Orange-OpenSource / galera-operator

Galera Operator automates tasks for managing a Galera cluster in Kubernetes
Apache License 2.0
34 stars 18 forks source link

Is it possible to change readiness and liveness parameters? #20

Open bruno-lopes opened 3 years ago

bruno-lopes commented 3 years ago

I would like to change the readiness and liveness parameters of the galera instances. At this moment, the sst is trying to recover the database data, but the liveness healthcheck is killing the container, because it is not ready.

bruno-lopes commented 3 years ago

I found this on the code:

func galeraProbe(user, password string) *corev1.Probe {
    cmd := []string{"mysqladmin"}
    cmd = append(cmd, fmt.Sprintf("-u%s", user))
    cmd = append(cmd, fmt.Sprintf("-p%s", password))
    cmd = append(cmd, "ping")

    return &corev1.Probe{
        Handler: corev1.Handler{
            Exec: &corev1.ExecAction{
                Command: cmd,
            },
        },
        InitialDelaySeconds: 30,
//      TimeoutSeconds:      1,
//      PeriodSeconds:       10,
//      SuccessThreshold:    1,
//      FailureThreshold:    3,
    }
}

You are passing user and password as arguments. They come from environment variables. If it was possible to use environment variables to personalize the healthchecks, it would be very nice.

sebs42 commented 3 years ago

I would like to change the readiness and liveness parameters of the galera instances. At this moment, the sst is trying to recover the database data, but the liveness healthcheck is killing the container, because it is not ready.

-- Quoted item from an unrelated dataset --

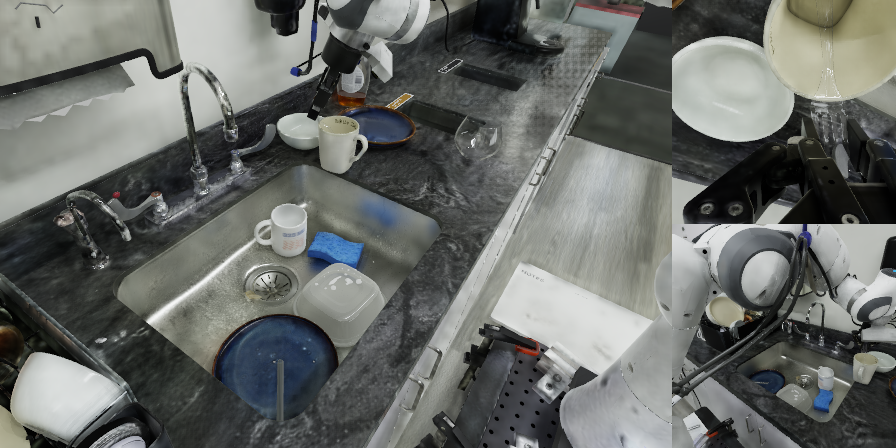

Can you explain what you are doing ? Because the mariadb image takes a lot of time to start but it is not a problem for readiness and liveness probes. Are you using a custom image ? Are you doing something before mariadb is starting ?

You need to start a db and if you need to put datas or create tables, you should do it after and not before the initialization.

bruno-lopes commented 3 years ago

@sebs42 , thanks for your quickly response. I started the operator, and everything went well. I loaded the data in it (~90Gb). But after sometime, I had a problem with the persistent volumes of the pod that contains the backup container. So, I erased them, and the operator recreated them.

The sst started correctly, but after the timeouts of the healtcheck, the pod was killed and restarted, causing a loop. So, I had to manually regenerate the image of the container increasing "PeriodSeconds" and "FailureThreshold" parameters. With this, the sst process ended with success.

I know that perhaps the operator was not designed to do that as you mentioned in your response, but if somebody has a similar situation, I think it would be nice to be easy to inform those values using environment variables.

Feel free to close this issue if it is not a relevant feature. Thanks!

sebs42 commented 3 years ago

@bruno : have you some logs to share ? Can you describe which parameters you changed (which values for periodseconds and failurethreshold ?). I understand you have started a pod manually with other values to join the gallera group : is it correct ? It is strange because liveness and readiness re not connected with sst. Probes are only here to know if the sql engine started, and if it is not synchronized, no other actions are started until the new node is synchronized with the other members to the galleria cluster.

bruno-lopes commented 3 years ago

Sorry, I don't have the logs. No, i have not started a pod manually. I deployed the operator and it created all the pods. Them, I loaded the database (~90GB). After sometime, we had to change some of our instances on AWS to anotther region, and we could not use the volumes that were created before.

So we killed two pods (of three) and let the operator recreate them (and their volumes), but in the pod initialization, the sst has started to download the data from the original pod (that we have not killed). But the healthcheck after sometime restarted the pod before it finished the download process.

I had to increase PeriodSeconds and FailureThreshold, altering the galeraProbe function this way:

func galeraProbe(user, password string) *corev1.Probe {
    cmd := []string{"mysqladmin"}
    cmd = append(cmd, fmt.Sprintf("-u%s", user))
    cmd = append(cmd, fmt.Sprintf("-p%s", password))
    cmd = append(cmd, "ping")

    return &corev1.Probe{
        Handler: corev1.Handler{
            Exec: &corev1.ExecAction{
                Command: cmd,
            },
        },
        InitialDelaySeconds: 30,
//      TimeoutSeconds:      1,
        PeriodSeconds:       1000,  // To increase time between healthcheck verifications
//      SuccessThreshold:    1,
        FailureThreshold:    30000, // To allow more failures before killing the pod
    }
}

I build the operator and deployed it, and after that the pods from galera could start and be ready.

But I agree that this is not a common situation.